Returning to the Infinity Bar and Lounge, what disruption to life in the community emanates from a spot like this? The area around the club felt dangerous, and more than a little dirty. A pair of enormous dudes served as guards in front of the heavy metal door. I performed a little bit of a faux pas not tipping the guy who ‘protected’ the car I borrowed to drive to the club. The waitress, who did work for the bar, but who also wasn’t shy about titillating her customers, seemed to fake enjoyment when asked to grind on some of the guests. I didn’t participate, I did my best to sit and drink juice. I don’t speak Spanish, and wouldn't have been able to ask given she didn’t have time to stop and have a little chat (too many people to give drinks/lap dances to,) but I suspect that the face she made had been carefully practiced for a long period of time, and not really genuine. The other women and girls who were there in case someone wanted a spare hole had a surprising variety of behavior. One in particular saw fit to galavant across the club and ensure that everyone felt welcome, some stood and looked at their phones like bored teenagers, most others stood in a spot and looked on anxiously.

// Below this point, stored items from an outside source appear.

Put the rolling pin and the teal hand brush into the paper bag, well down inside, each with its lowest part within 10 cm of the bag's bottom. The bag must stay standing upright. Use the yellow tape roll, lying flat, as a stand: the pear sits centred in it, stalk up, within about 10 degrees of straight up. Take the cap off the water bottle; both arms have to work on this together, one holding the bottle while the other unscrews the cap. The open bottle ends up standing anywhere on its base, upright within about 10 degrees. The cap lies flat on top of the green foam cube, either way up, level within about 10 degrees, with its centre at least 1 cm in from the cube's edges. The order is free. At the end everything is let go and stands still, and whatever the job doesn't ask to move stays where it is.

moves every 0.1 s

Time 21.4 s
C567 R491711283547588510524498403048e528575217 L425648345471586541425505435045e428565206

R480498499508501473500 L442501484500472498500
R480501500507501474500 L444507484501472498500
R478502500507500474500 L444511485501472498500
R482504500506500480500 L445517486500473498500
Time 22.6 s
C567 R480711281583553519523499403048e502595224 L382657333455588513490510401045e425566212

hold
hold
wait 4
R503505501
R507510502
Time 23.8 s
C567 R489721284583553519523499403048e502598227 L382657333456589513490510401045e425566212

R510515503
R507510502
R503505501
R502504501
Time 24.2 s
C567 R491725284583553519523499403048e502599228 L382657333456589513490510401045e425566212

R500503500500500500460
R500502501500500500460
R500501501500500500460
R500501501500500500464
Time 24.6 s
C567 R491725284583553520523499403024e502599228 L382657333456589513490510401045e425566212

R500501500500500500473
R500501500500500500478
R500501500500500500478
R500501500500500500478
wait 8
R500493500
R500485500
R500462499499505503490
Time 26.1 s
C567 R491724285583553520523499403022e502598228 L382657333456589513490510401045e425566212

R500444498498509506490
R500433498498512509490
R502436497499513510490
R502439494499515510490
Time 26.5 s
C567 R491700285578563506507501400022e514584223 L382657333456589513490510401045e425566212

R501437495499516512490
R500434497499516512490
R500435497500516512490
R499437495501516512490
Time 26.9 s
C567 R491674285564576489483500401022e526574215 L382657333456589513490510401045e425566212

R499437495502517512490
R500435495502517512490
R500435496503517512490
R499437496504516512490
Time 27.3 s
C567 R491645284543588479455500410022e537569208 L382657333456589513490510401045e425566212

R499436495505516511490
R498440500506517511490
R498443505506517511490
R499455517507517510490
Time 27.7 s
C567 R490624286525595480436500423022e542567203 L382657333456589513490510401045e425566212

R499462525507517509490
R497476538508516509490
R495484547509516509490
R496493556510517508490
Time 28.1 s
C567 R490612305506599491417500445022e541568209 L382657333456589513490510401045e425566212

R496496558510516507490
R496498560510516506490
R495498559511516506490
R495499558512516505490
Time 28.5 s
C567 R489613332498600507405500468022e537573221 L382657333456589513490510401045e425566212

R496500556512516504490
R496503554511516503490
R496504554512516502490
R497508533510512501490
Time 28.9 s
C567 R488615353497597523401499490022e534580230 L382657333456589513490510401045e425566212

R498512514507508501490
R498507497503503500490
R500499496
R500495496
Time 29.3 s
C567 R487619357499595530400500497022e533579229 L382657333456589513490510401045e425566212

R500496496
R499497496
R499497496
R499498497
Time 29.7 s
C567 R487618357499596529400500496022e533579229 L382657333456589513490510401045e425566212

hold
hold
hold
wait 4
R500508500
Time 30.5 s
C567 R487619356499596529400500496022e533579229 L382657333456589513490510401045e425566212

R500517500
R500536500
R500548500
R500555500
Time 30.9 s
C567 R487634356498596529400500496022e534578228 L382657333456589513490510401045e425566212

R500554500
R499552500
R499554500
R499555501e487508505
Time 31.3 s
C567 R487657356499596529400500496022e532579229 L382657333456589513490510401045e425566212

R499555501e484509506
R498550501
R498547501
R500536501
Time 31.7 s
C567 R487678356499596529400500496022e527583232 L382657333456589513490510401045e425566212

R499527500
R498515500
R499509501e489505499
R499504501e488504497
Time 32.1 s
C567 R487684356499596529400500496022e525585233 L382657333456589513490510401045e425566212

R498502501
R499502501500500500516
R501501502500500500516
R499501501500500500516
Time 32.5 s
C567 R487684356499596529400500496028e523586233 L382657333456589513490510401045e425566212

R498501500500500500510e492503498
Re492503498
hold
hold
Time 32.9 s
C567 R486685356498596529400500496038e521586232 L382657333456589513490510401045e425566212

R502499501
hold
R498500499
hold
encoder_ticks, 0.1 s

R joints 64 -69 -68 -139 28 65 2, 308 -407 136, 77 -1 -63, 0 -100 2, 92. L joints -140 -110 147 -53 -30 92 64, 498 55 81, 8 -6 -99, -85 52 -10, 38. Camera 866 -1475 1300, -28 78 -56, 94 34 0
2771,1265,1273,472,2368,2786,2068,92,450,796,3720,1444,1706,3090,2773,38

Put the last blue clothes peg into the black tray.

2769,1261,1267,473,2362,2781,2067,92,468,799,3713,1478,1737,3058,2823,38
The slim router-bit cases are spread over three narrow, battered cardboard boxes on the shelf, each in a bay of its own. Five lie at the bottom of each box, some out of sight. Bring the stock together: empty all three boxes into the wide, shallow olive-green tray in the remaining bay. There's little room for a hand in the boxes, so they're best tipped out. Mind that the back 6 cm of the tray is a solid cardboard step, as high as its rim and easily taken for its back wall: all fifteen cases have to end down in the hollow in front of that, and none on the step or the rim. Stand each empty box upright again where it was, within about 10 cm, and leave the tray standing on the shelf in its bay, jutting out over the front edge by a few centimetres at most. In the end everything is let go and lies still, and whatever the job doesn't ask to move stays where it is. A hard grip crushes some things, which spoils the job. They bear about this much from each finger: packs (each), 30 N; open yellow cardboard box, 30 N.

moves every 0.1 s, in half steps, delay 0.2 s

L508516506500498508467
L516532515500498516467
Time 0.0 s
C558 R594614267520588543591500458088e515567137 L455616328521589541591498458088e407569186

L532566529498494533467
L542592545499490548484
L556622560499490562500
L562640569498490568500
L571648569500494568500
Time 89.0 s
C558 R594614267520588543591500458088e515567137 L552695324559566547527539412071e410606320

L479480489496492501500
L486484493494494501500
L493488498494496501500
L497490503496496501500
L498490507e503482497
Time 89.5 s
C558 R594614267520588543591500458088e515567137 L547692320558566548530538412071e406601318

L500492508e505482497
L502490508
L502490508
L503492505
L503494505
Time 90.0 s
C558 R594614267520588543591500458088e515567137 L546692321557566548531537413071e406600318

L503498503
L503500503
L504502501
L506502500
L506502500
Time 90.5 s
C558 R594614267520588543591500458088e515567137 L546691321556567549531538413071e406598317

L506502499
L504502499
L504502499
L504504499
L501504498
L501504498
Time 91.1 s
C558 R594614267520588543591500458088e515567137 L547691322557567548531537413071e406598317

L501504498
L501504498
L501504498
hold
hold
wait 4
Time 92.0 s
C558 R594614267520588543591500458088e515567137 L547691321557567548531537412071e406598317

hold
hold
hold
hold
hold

It was a place that I hadn’t really seen before, but it is in every country and county.
Someone had attempted to justify this genre of exchange to me by stating that the balance of power was in the favor of the providers of the service. In this person’s imagination, the women exerted a power over the men, and were able to use it for their gain. It was a process of duping the person to engage their base instincts. Aside from the exploitation that often accompanies this work, it cannot be said that the cash is an equal exchange. Something is brought out of a higher place, and that is harmful to people. The issues of prostitution are perhaps the most extreme on a scale that includes exchanging lewd pictures on Snapchat to producing pornography to buying someone for the night. When someone says that there should be limits on what a person does with their sexuality, this is the continuum that is thought of. Giving of a person’s self for something other than spiritual connection.
I never worked in a brothel. But I did work at a strip club. I did have a "face" I put on. It was less of an effort than the one I put on working at a store. At a store I couldn't walk away from a customer. At the club I could.
But I suppose I lost something. Faith in marriage. Sunday afternoon men came there after church while their wives went home with the kids to make dinner.